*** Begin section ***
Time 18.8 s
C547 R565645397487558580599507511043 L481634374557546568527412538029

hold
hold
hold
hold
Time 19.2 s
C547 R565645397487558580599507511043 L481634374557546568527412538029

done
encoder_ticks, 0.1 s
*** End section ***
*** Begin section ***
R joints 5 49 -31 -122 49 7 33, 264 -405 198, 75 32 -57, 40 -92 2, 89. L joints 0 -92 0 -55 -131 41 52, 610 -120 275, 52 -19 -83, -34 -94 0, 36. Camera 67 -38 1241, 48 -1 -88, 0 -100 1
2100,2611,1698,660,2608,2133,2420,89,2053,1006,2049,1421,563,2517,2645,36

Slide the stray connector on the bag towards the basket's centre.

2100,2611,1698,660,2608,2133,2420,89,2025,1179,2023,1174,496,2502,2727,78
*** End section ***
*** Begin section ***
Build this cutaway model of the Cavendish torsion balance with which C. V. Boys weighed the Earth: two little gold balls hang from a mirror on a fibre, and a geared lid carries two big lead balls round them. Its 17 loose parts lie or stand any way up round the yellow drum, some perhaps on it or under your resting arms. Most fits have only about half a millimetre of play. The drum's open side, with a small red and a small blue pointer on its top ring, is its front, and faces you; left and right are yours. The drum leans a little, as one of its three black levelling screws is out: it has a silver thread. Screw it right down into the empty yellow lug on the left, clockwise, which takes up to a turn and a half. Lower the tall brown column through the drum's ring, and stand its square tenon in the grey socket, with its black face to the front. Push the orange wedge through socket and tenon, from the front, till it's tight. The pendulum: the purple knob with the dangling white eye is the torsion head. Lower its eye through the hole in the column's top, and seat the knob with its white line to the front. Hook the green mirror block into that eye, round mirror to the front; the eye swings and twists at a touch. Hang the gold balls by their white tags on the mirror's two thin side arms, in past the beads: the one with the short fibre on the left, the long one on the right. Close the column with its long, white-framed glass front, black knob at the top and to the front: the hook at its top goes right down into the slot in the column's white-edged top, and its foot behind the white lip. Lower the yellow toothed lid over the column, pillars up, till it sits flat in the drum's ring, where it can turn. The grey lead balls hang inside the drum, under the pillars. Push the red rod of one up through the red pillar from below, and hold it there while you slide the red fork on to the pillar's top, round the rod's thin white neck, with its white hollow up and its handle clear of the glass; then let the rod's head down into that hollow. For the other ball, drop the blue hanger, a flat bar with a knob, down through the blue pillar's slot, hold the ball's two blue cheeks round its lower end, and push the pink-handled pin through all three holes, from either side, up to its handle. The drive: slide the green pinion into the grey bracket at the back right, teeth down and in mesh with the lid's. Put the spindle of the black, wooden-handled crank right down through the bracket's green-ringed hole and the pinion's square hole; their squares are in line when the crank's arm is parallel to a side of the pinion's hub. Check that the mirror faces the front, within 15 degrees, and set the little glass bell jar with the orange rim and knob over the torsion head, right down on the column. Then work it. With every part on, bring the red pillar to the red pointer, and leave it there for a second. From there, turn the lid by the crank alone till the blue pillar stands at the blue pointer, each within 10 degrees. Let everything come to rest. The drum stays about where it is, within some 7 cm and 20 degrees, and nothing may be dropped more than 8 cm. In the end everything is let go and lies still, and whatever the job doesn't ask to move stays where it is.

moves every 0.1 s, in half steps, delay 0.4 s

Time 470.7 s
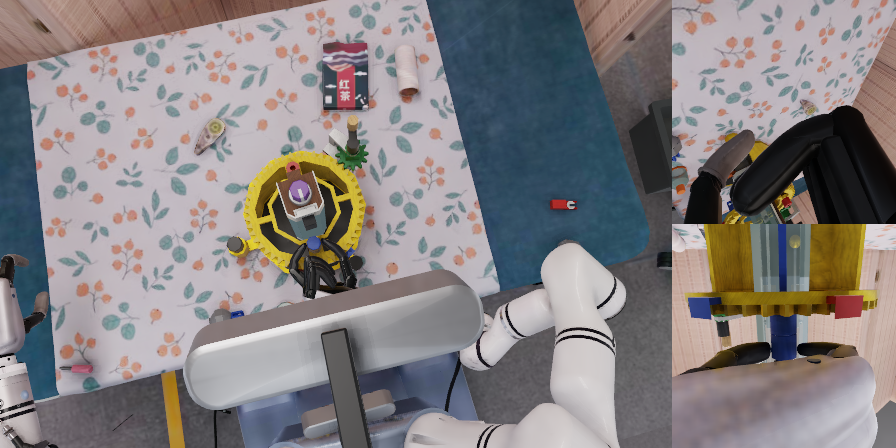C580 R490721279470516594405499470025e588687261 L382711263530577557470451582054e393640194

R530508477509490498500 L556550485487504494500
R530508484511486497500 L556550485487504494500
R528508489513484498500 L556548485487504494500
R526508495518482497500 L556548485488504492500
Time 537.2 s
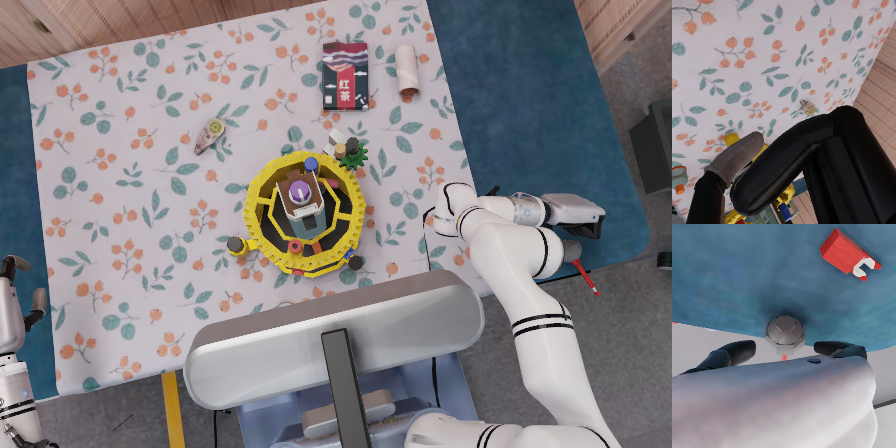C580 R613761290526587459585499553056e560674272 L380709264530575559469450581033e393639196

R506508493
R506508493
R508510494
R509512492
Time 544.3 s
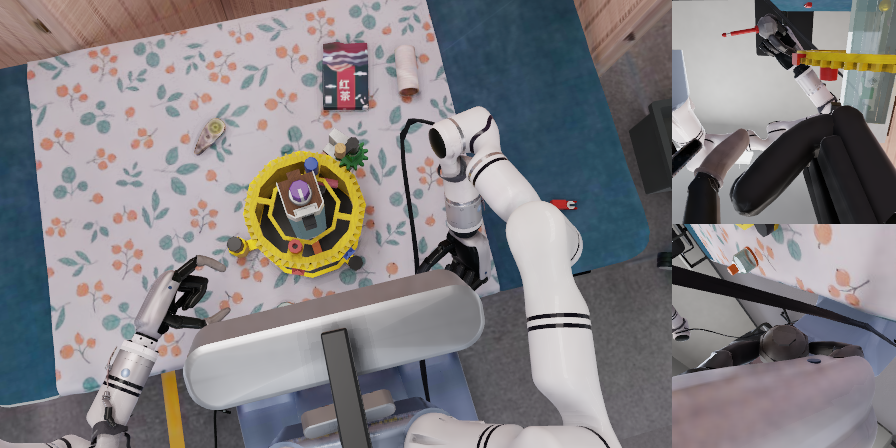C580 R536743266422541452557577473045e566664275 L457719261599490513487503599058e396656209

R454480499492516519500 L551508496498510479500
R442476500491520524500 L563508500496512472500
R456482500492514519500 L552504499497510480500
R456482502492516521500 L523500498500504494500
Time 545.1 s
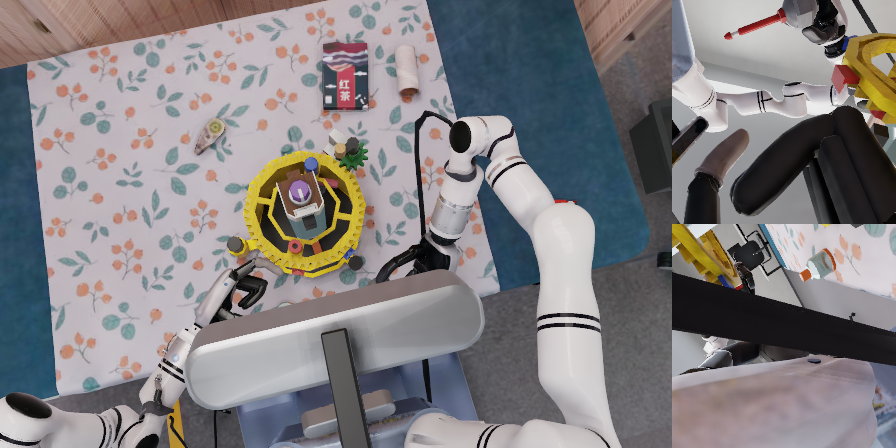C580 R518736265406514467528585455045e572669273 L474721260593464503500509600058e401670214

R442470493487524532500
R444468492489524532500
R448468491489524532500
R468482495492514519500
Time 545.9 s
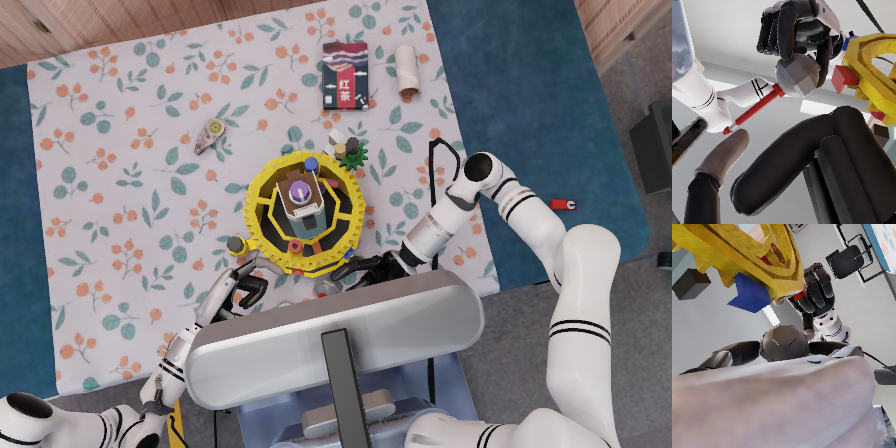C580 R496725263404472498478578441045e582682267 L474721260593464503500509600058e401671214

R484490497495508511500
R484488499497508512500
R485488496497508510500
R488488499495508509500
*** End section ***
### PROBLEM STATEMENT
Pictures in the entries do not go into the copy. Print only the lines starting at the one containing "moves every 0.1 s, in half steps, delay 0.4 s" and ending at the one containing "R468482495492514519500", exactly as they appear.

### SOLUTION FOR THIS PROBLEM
moves every 0.1 s, in half steps, delay 0.4 s

Time 470.7 s
C580 R490721279470516594405499470025e588687261 L382711263530577557470451582054e393640194

R530508477509490498500 L556550485487504494500
R530508484511486497500 L556550485487504494500
R528508489513484498500 L556548485487504494500
R526508495518482497500 L556548485488504492500
Time 537.2 s
C580 R613761290526587459585499553056e560674272 L380709264530575559469450581033e393639196

R506508493
R506508493
R508510494
R509512492
Time 544.3 s
C580 R536743266422541452557577473045e566664275 L457719261599490513487503599058e396656209

R454480499492516519500 L551508496498510479500
R442476500491520524500 L563508500496512472500
R456482500492514519500 L552504499497510480500
R456482502492516521500 L523500498500504494500
Time 545.1 s
C580 R518736265406514467528585455045e572669273 L474721260593464503500509600058e401670214

R442470493487524532500
R444468492489524532500
R448468491489524532500
R468482495492514519500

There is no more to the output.